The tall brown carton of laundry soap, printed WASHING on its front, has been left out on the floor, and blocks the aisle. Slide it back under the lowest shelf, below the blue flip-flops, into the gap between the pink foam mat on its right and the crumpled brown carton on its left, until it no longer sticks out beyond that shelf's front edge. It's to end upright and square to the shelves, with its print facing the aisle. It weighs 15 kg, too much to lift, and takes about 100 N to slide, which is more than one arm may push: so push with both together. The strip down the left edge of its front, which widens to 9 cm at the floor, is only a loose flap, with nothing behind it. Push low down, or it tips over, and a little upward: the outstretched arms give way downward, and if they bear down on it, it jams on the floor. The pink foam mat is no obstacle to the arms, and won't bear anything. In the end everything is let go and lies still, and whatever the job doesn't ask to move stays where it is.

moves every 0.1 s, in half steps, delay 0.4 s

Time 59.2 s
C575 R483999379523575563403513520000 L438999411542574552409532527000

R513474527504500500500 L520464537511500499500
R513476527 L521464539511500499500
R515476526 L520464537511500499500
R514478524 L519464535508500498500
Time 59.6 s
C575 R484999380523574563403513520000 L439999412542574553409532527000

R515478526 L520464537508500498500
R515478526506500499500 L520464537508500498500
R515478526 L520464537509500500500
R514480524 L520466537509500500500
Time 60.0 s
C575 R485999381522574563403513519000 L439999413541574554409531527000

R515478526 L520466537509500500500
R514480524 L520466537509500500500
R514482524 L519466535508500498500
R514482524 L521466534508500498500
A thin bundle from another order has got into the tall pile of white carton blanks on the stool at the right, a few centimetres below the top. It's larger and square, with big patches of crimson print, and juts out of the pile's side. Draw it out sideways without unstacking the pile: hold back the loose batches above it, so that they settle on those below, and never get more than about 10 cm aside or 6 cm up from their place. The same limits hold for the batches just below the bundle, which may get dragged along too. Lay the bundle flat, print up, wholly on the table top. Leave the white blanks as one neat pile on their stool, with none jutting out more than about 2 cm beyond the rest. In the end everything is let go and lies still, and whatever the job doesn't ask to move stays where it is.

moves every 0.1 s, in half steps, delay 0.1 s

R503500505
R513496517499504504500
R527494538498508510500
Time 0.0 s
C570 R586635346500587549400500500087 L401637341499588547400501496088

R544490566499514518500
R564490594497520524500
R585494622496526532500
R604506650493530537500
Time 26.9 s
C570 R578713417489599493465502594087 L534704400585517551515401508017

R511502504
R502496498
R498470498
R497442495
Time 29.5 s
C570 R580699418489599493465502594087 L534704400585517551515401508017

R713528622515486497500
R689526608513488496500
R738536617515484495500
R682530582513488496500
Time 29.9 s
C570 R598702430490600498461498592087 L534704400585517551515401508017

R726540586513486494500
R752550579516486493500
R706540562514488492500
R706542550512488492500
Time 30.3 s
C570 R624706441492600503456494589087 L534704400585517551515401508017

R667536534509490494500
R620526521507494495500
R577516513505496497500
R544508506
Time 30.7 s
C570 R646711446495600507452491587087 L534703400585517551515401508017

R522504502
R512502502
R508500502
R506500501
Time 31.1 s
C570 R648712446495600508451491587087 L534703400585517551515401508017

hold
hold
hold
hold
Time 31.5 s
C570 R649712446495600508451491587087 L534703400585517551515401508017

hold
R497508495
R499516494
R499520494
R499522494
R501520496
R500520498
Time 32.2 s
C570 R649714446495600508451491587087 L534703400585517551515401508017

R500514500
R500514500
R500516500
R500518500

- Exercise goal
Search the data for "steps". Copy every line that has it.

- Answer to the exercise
moves every 0.1 s, in half steps, delay 0.4 s
moves every 0.1 s, in half steps, delay 0.1 s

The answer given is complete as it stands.